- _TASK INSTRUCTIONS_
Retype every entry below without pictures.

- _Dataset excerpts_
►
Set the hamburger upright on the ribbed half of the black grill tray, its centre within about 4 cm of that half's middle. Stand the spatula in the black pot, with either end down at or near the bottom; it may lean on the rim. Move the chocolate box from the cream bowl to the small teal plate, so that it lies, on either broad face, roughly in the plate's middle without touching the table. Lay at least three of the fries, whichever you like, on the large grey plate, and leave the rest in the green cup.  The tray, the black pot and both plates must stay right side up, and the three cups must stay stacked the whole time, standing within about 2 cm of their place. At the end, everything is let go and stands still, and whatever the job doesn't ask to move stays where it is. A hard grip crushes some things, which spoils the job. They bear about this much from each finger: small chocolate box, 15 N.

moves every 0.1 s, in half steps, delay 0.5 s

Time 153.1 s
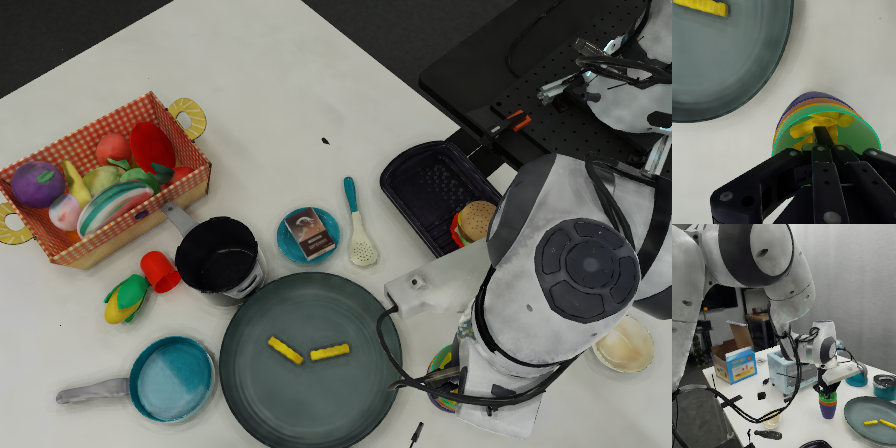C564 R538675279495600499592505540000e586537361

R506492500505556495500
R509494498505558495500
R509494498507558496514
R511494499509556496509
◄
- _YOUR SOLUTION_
Set the hamburger upright on the ribbed half of the black grill tray, its centre within about 4 cm of that half's middle. Stand the spatula in the black pot, with either end down at or near the bottom; it may lean on the rim. Move the chocolate box from the cream bowl to the small teal plate, so that it lies, on either broad face, roughly in the plate's middle without touching the table. Lay at least three of the fries, whichever you like, on the large grey plate, and leave the rest in the green cup.  The tray, the black pot and both plates must stay right side up, and the three cups must stay stacked the whole time, standing within about 2 cm of their place. At the end, everything is let go and stands still, and whatever the job doesn't ask to move stays where it is. A hard grip crushes some things, which spoils the job. They bear about this much from each finger: small chocolate box, 15 N.

moves every 0.1 s, in half steps, delay 0.5 s

Time 153.1 s
C564 R538675279495600499592505540000e586537361

R506492500505556495500
R509494498505558495500
R509494498507558496514
R511494499509556496509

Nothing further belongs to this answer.